= Francis X. Lawlor =

American priest and politician (1917–2013)

Francis X. Lawlor (1917 – November 5, 2013) was an American Roman Catholic priest and politician notable for his advocacy against racial integration in Chicago.

==Biography==
Lawlor was born 1917 in The Bronx. He professed his vows in the Augustinian Order in 1938 and was ordained as a priest in 1945. He taught at St. Rita of Cascia High School in Chicago from 1946 until 1968. At the time, the school was located in Marquette Park, a then-racially segregated, all-white neighborhood.

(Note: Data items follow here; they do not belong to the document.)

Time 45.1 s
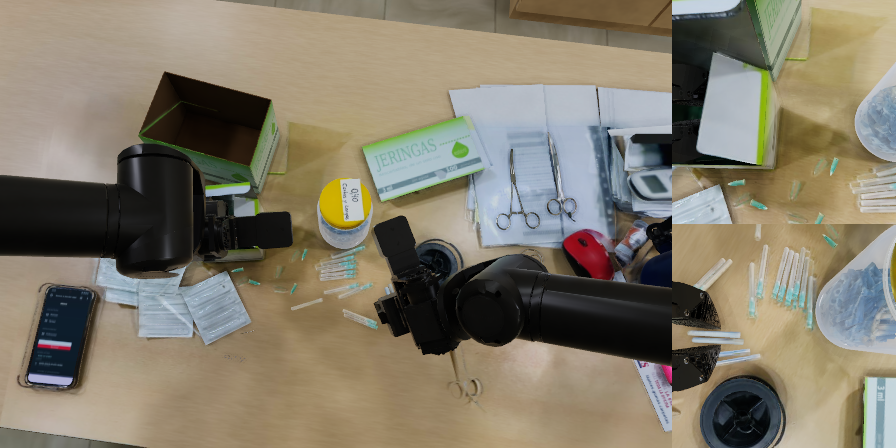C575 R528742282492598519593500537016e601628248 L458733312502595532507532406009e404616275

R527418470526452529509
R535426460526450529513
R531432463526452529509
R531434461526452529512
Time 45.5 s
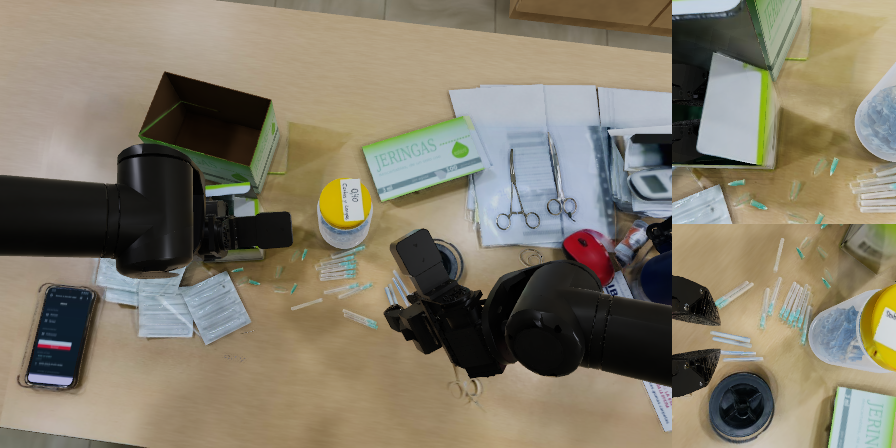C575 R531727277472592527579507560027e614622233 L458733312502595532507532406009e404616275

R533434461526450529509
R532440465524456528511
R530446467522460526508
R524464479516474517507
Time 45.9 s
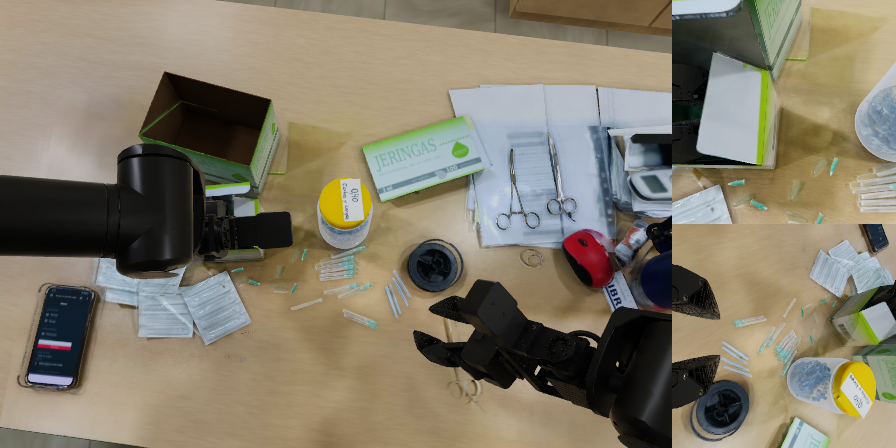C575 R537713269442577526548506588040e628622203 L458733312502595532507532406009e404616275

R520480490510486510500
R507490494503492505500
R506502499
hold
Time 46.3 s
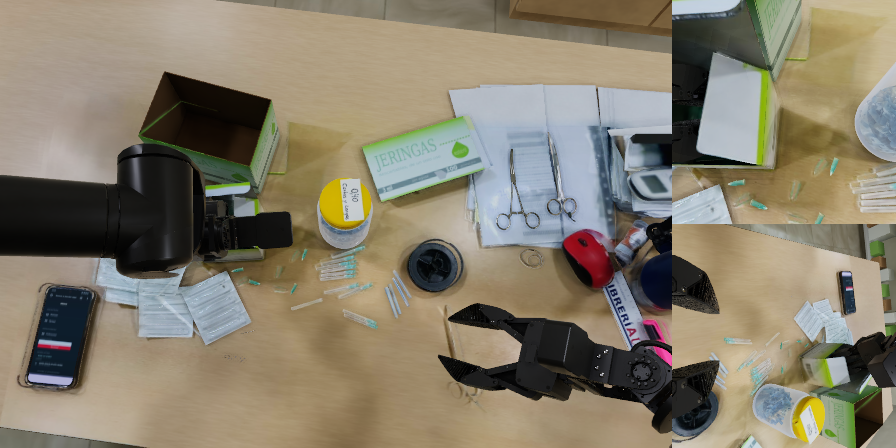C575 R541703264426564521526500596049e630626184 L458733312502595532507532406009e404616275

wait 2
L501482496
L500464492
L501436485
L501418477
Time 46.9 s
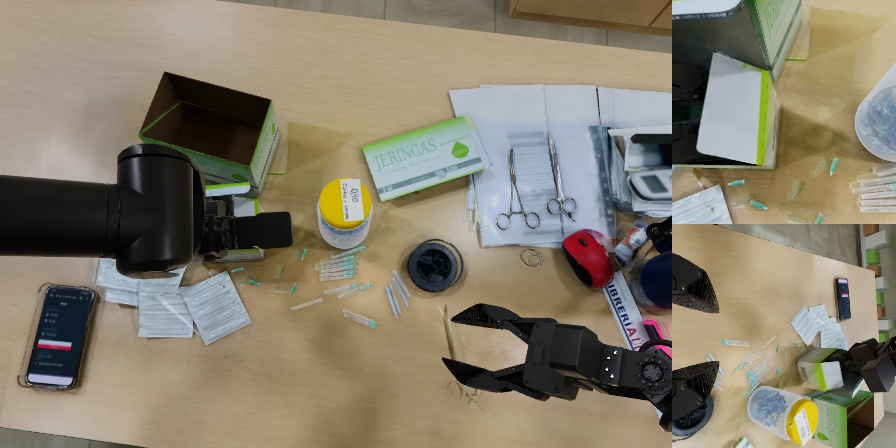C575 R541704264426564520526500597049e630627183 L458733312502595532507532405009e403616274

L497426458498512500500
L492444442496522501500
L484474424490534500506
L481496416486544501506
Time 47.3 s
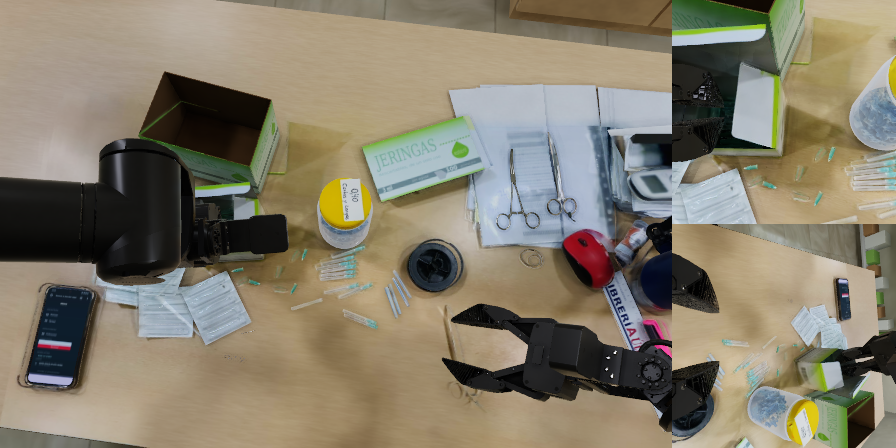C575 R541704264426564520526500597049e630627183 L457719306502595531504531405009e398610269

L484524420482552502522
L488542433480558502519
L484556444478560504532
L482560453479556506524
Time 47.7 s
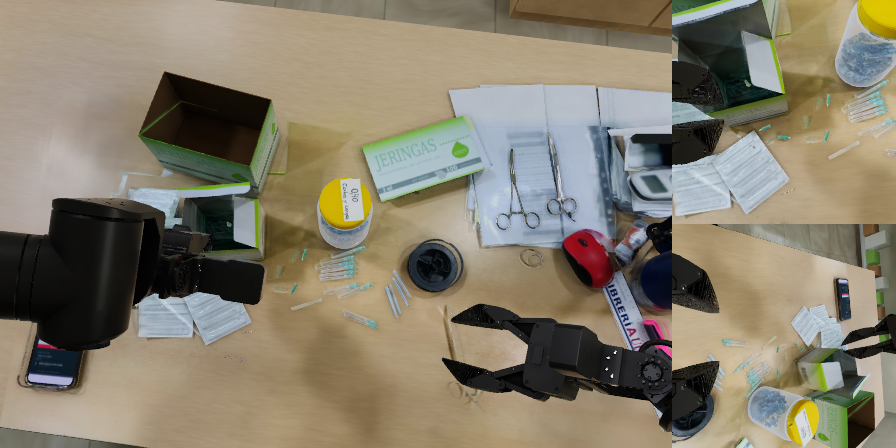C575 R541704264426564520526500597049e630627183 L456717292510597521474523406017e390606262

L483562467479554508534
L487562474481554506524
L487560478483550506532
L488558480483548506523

Lawlor came to prominence as the head of a coalition of white block clubs that fought against Black Chicagoans moving west of Ashland Avenue. Lawlor would later claim his efforts were to prevent white flight. His advocacy brought him into conflict with Archbishop of Chicago John Cody.

In the 1969 Illinois election he was elected as one of two delegates to the Illinois Constitutional Convention from the 25th legislative district. In the 1971 Chicago City Council election, Lawlor defeated Paul Sheridan, the incumbent 16th ward Alderman who had moved from the majority-black 16th ward to the majority-white 15th ward. Lawlor succeeded the late Joseph Kriska.

The 15th ward at the time included all or parts of Marquette Park, West Englewood, and Ashburn. Lawlor joined the anti-Daley voting bloc once on the City Council. He left after a single term to challenge Democratic candidate John G. Fary for Illinois's 5th congressional district in the 1975 special election. Lawlor, as the Republican candidate, lost to Fary.

After his term on the Chicago City Council, he served as the Pro-life Director for the Diocese of Rockford from 1976 to 1984 and Director of Moral Decency in Media from 1984 to 1992. He resided in semi-retirement in St. Louis from 1994 to 2005. In 2010, he moved to Franciscan Village in Lemont, Illinois. He died of congestive heart failure on November 5, 2013.